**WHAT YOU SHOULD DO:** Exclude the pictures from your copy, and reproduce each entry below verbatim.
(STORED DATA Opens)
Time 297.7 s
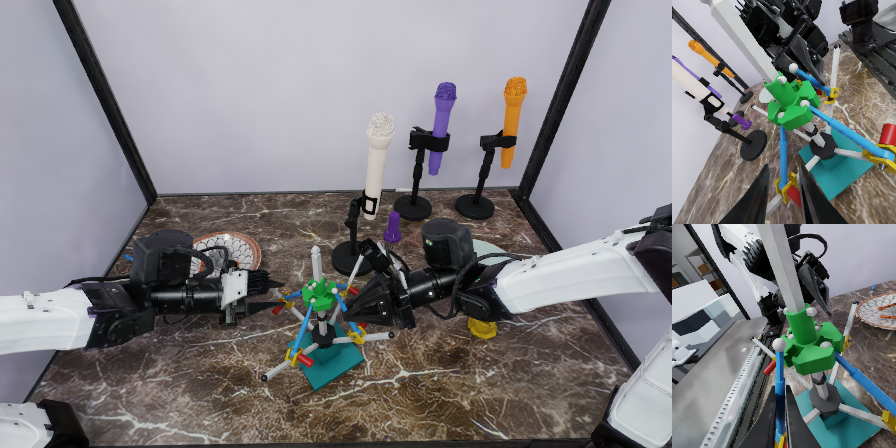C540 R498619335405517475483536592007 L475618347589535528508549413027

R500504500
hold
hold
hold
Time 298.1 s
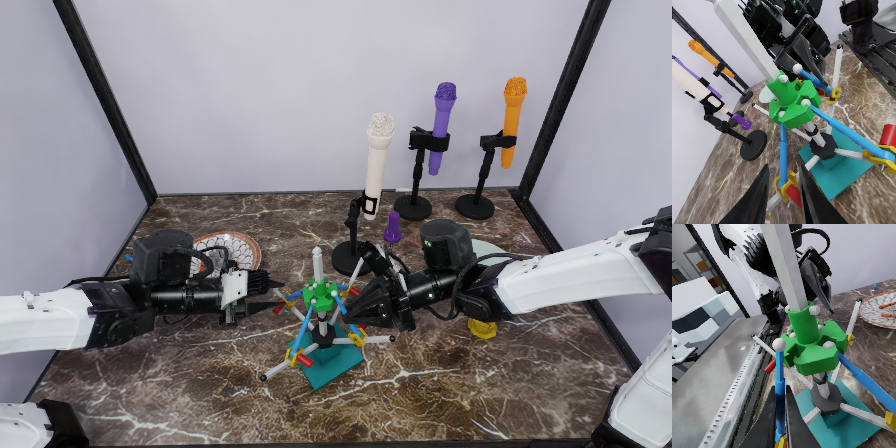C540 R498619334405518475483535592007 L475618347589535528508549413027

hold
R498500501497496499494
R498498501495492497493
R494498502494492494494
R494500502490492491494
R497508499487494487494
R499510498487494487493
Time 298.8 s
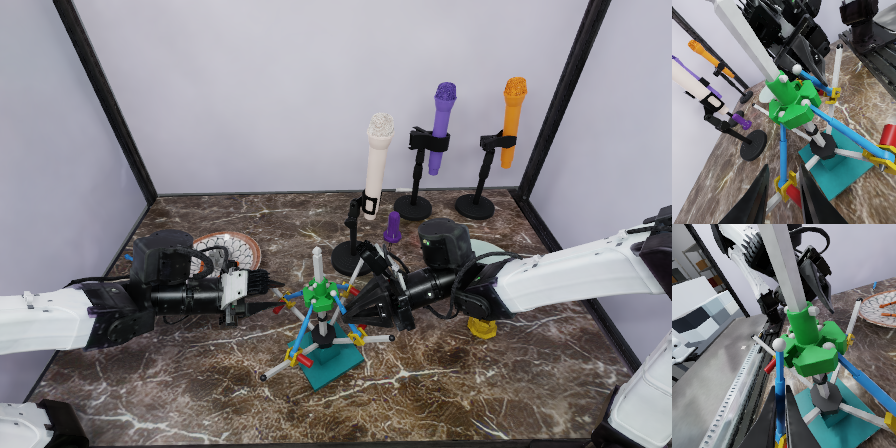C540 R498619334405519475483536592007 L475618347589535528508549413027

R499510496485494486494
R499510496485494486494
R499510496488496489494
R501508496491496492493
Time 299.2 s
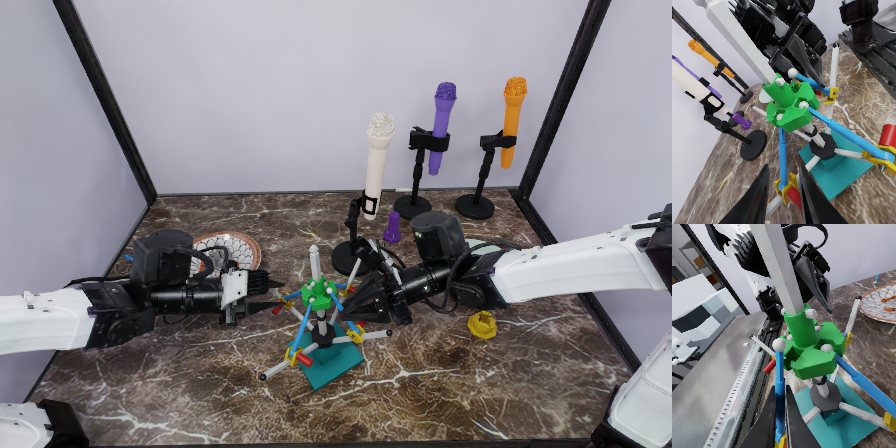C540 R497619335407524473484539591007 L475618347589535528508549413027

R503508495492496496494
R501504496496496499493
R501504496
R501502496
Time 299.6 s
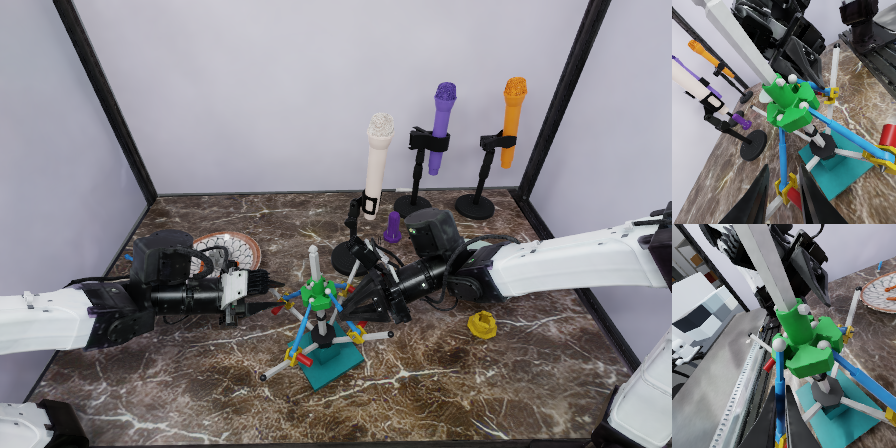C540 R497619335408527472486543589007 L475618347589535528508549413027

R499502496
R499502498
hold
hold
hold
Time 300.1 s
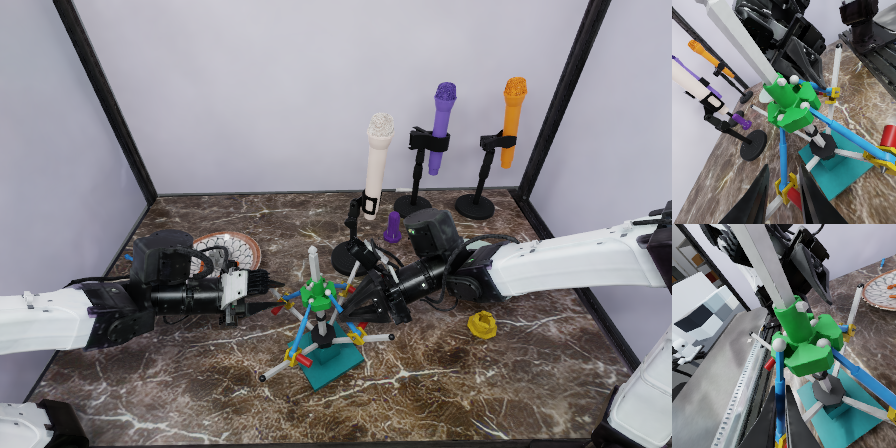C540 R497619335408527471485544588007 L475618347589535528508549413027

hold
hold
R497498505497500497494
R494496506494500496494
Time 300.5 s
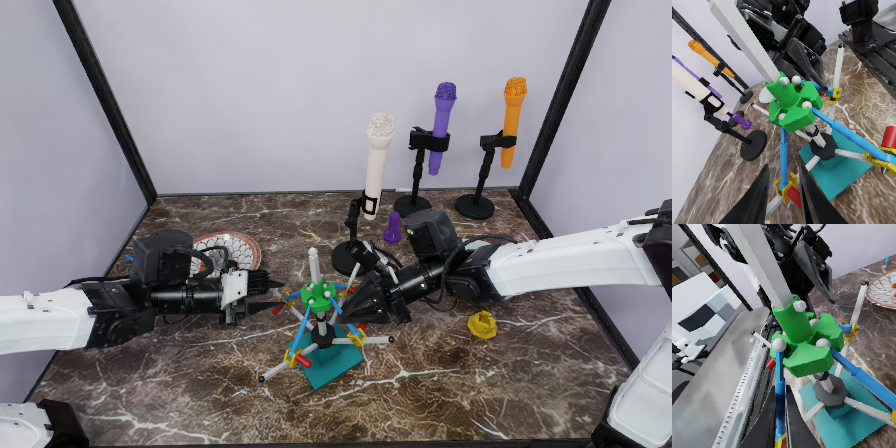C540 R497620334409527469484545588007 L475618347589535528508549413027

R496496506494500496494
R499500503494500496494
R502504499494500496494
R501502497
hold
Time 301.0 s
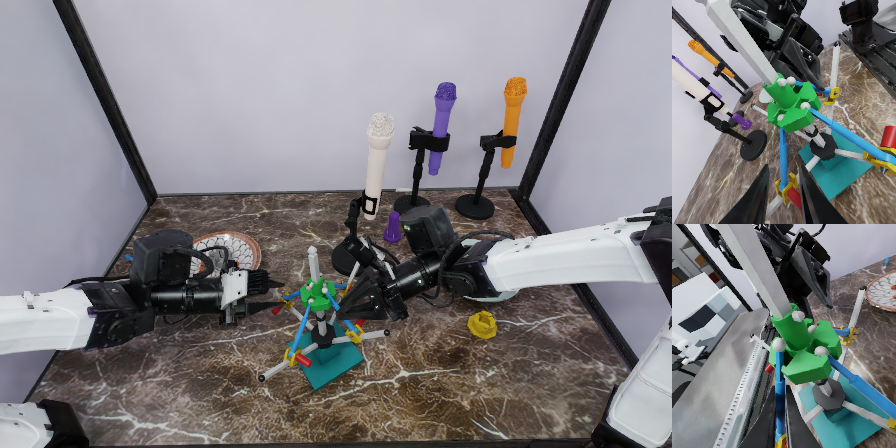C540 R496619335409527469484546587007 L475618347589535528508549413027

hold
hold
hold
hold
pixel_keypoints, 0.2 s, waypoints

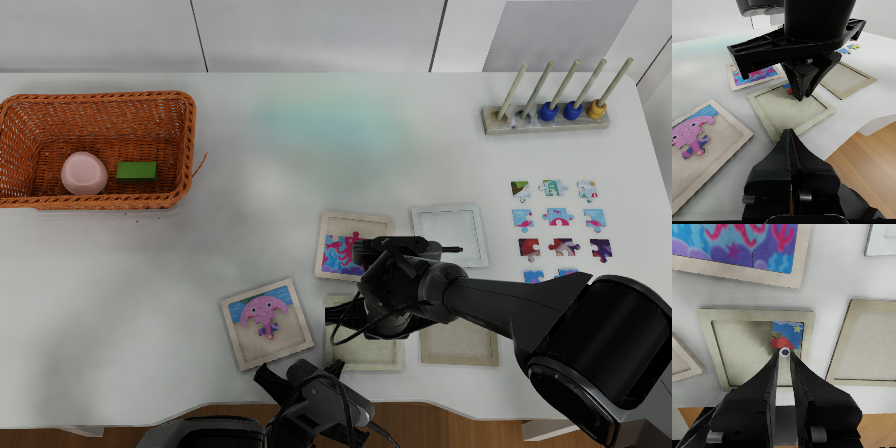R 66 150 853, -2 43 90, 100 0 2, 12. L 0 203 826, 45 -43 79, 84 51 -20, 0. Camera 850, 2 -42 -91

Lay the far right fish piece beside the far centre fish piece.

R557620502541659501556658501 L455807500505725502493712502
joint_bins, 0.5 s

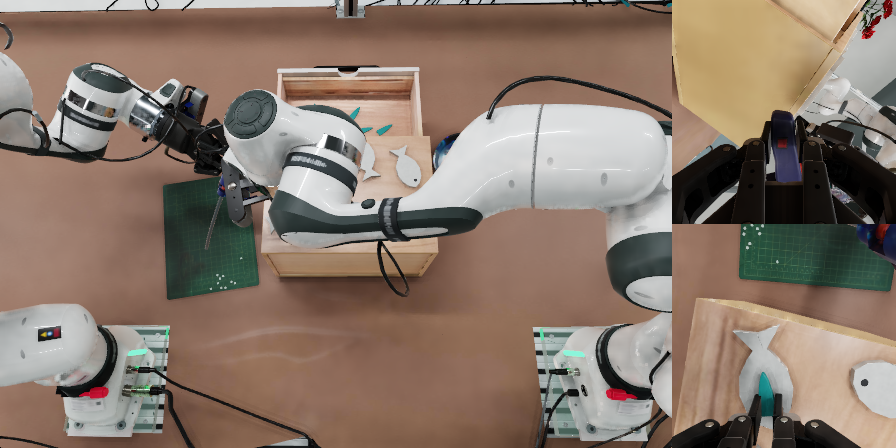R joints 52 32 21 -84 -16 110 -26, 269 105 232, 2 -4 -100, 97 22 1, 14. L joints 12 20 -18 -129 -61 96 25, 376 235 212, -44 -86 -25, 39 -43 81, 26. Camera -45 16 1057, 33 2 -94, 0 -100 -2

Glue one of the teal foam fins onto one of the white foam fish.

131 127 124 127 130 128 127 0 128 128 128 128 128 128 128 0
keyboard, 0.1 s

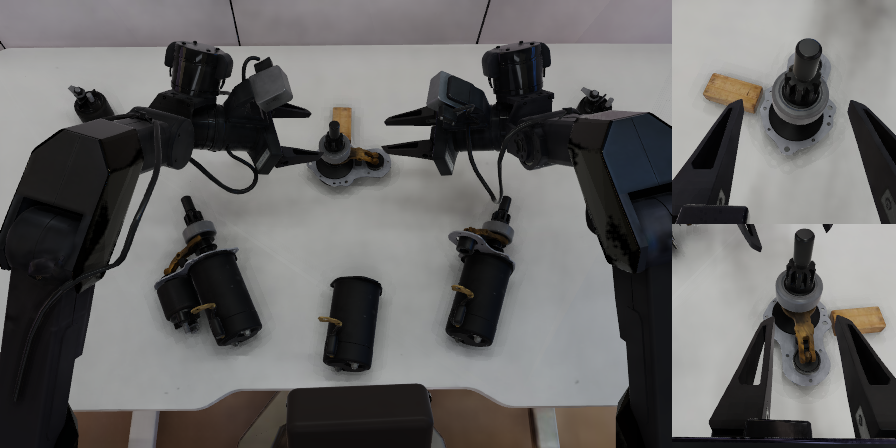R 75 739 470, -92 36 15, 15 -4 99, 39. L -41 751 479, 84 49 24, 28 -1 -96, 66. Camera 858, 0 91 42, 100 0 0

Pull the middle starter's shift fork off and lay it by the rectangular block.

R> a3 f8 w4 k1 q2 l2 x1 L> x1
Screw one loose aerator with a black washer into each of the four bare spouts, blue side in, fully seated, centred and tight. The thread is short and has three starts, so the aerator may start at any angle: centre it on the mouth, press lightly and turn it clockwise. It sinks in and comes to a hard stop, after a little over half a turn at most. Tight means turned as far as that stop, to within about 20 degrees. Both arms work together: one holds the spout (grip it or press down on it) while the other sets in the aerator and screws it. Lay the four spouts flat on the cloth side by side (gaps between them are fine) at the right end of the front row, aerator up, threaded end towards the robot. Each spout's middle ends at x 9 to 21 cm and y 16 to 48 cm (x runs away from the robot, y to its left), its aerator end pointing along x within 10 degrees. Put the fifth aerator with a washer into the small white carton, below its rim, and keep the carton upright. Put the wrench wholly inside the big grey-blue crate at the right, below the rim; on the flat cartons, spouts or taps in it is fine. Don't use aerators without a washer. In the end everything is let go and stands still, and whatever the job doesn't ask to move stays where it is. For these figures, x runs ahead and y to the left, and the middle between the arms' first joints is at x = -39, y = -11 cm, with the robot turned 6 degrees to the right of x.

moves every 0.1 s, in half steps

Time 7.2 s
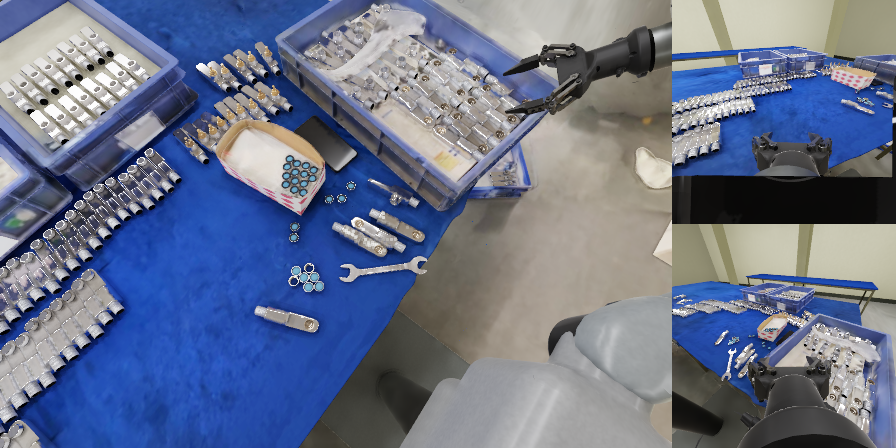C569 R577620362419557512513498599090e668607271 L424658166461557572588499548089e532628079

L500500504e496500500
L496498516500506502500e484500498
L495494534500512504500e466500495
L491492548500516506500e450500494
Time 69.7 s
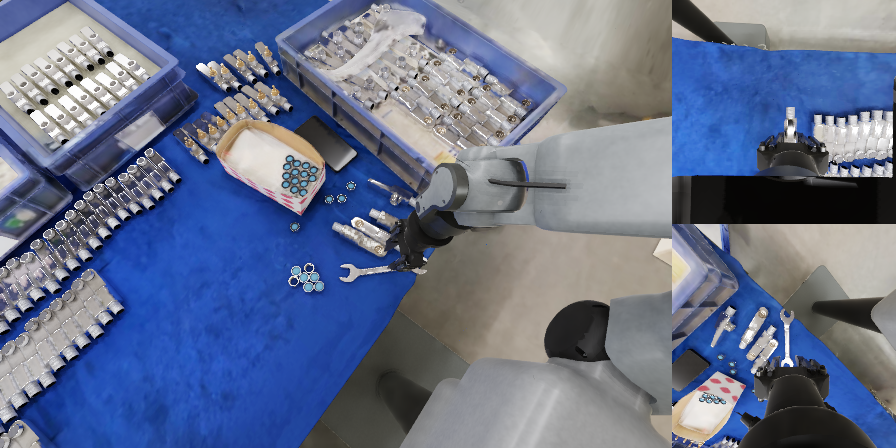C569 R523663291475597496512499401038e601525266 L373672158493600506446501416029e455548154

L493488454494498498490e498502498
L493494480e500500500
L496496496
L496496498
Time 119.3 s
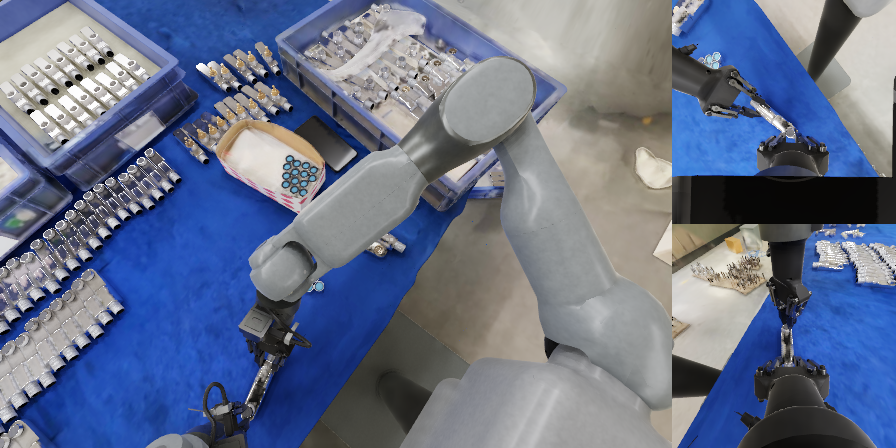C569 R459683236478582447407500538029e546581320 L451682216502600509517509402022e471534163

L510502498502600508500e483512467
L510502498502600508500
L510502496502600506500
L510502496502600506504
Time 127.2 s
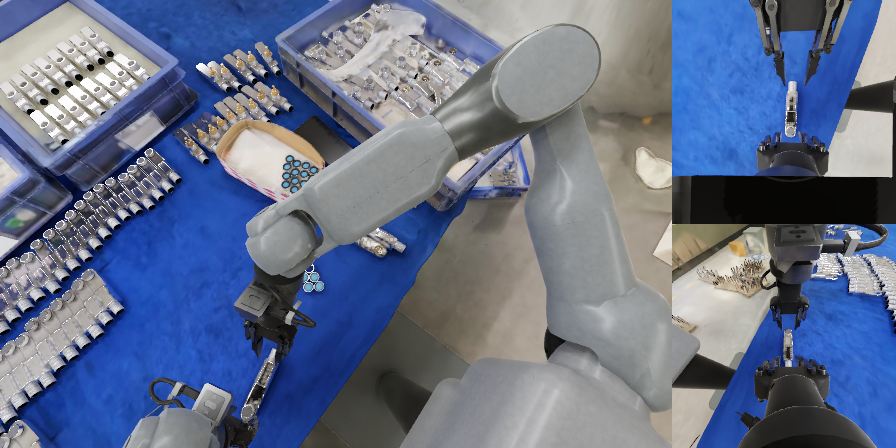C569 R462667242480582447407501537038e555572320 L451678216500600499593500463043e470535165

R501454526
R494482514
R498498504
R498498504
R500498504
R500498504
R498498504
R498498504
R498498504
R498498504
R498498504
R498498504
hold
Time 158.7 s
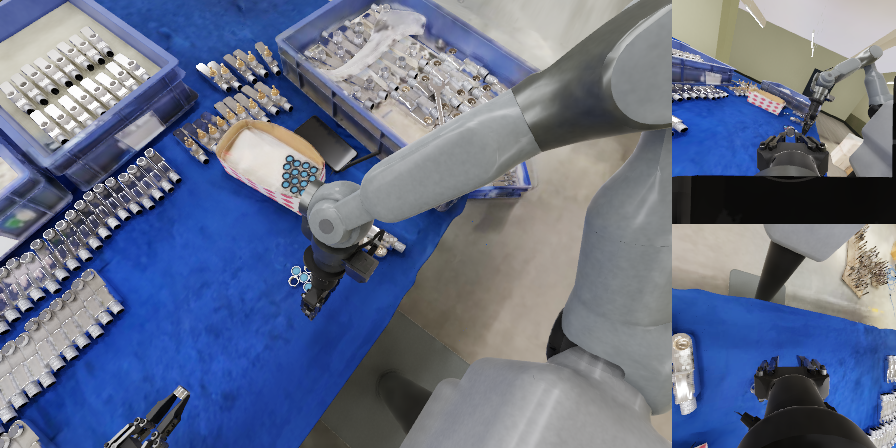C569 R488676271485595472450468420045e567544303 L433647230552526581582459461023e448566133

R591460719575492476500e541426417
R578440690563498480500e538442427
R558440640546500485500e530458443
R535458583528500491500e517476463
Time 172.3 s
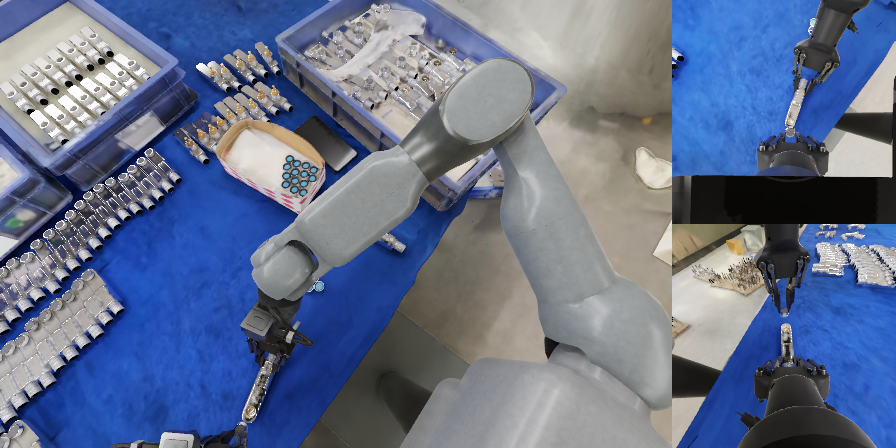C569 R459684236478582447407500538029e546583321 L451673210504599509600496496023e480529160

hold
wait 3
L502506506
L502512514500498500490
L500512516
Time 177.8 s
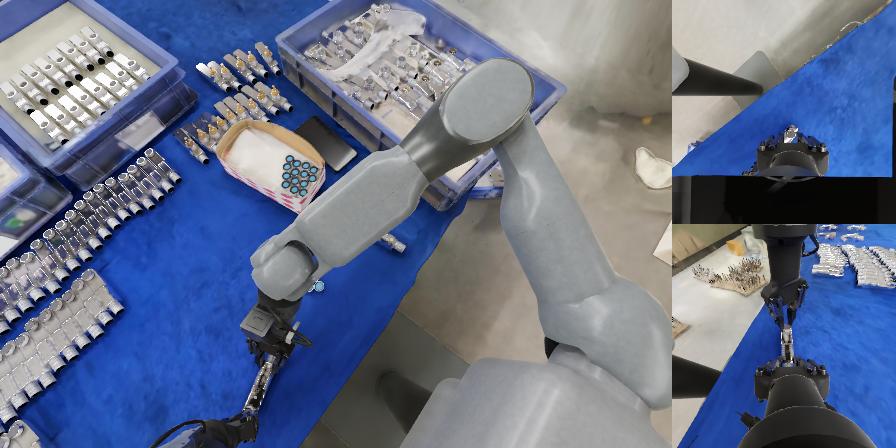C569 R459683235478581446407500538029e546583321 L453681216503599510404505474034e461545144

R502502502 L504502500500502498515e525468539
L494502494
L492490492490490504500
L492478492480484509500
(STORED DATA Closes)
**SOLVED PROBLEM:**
Time 297.7 s
C540 R498619335405517475483536592007 L475618347589535528508549413027

R500504500
hold
hold
hold
Time 298.1 s
C540 R498619334405518475483535592007 L475618347589535528508549413027

hold
R498500501497496499494
R498498501495492497493
R494498502494492494494
R494500502490492491494
R497508499487494487494
R499510498487494487493
Time 298.8 s
C540 R498619334405519475483536592007 L475618347589535528508549413027

R499510496485494486494
R499510496485494486494
R499510496488496489494
R501508496491496492493
Time 299.2 s
C540 R497619335407524473484539591007 L475618347589535528508549413027

R503508495492496496494
R501504496496496499493
R501504496
R501502496
Time 299.6 s
C540 R497619335408527472486543589007 L475618347589535528508549413027

R499502496
R499502498
hold
hold
hold
Time 300.1 s
C540 R497619335408527471485544588007 L475618347589535528508549413027

hold
hold
R497498505497500497494
R494496506494500496494
Time 300.5 s
C540 R497620334409527469484545588007 L475618347589535528508549413027

R496496506494500496494
R499500503494500496494
R502504499494500496494
R501502497
hold
Time 301.0 s
C540 R496619335409527469484546587007 L475618347589535528508549413027

hold
hold
hold
hold
pixel_keypoints, 0.2 s, waypoints

R 66 150 853, -2 43 90, 100 0 2, 12. L 0 203 826, 45 -43 79, 84 51 -20, 0. Camera 850, 2 -42 -91

Lay the far right fish piece beside the far centre fish piece.

R557620502541659501556658501 L455807500505725502493712502
joint_bins, 0.5 s

R joints 52 32 21 -84 -16 110 -26, 269 105 232, 2 -4 -100, 97 22 1, 14. L joints 12 20 -18 -129 -61 96 25, 376 235 212, -44 -86 -25, 39 -43 81, 26. Camera -45 16 1057, 33 2 -94, 0 -100 -2

Glue one of the teal foam fins onto one of the white foam fish.

131 127 124 127 130 128 127 0 128 128 128 128 128 128 128 0
keyboard, 0.1 s

R 75 739 470, -92 36 15, 15 -4 99, 39. L -41 751 479, 84 49 24, 28 -1 -96, 66. Camera 858, 0 91 42, 100 0 0

Pull the middle starter's shift fork off and lay it by the rectangular block.

R> a3 f8 w4 k1 q2 l2 x1 L> x1
Screw one loose aerator with a black washer into each of the four bare spouts, blue side in, fully seated, centred and tight. The thread is short and has three starts, so the aerator may start at any angle: centre it on the mouth, press lightly and turn it clockwise. It sinks in and comes to a hard stop, after a little over half a turn at most. Tight means turned as far as that stop, to within about 20 degrees. Both arms work together: one holds the spout (grip it or press down on it) while the other sets in the aerator and screws it. Lay the four spouts flat on the cloth side by side (gaps between them are fine) at the right end of the front row, aerator up, threaded end towards the robot. Each spout's middle ends at x 9 to 21 cm and y 16 to 48 cm (x runs away from the robot, y to its left), its aerator end pointing along x within 10 degrees. Put the fifth aerator with a washer into the small white carton, below its rim, and keep the carton upright. Put the wrench wholly inside the big grey-blue crate at the right, below the rim; on the flat cartons, spouts or taps in it is fine. Don't use aerators without a washer. In the end everything is let go and stands still, and whatever the job doesn't ask to move stays where it is. For these figures, x runs ahead and y to the left, and the middle between the arms' first joints is at x = -39, y = -11 cm, with the robot turned 6 degrees to the right of x.

moves every 0.1 s, in half steps

Time 7.2 s
C569 R577620362419557512513498599090e668607271 L424658166461557572588499548089e532628079

L500500504e496500500
L496498516500506502500e484500498
L495494534500512504500e466500495
L491492548500516506500e450500494
Time 69.7 s
C569 R523663291475597496512499401038e601525266 L373672158493600506446501416029e455548154

L493488454494498498490e498502498
L493494480e500500500
L496496496
L496496498
Time 119.3 s
C569 R459683236478582447407500538029e546581320 L451682216502600509517509402022e471534163

L510502498502600508500e483512467
L510502498502600508500
L510502496502600506500
L510502496502600506504
Time 127.2 s
C569 R462667242480582447407501537038e555572320 L451678216500600499593500463043e470535165

R501454526
R494482514
R498498504
R498498504
R500498504
R500498504
R498498504
R498498504
R498498504
R498498504
R498498504
R498498504
hold
Time 158.7 s
C569 R488676271485595472450468420045e567544303 L433647230552526581582459461023e448566133

R591460719575492476500e541426417
R578440690563498480500e538442427
R558440640546500485500e530458443
R535458583528500491500e517476463
Time 172.3 s
C569 R459684236478582447407500538029e546583321 L451673210504599509600496496023e480529160

hold
wait 3
L502506506
L502512514500498500490
L500512516
Time 177.8 s
C569 R459683235478581446407500538029e546583321 L453681216503599510404505474034e461545144

R502502502 L504502500500502498515e525468539
L494502494
L492490492490490504500
L492478492480484509500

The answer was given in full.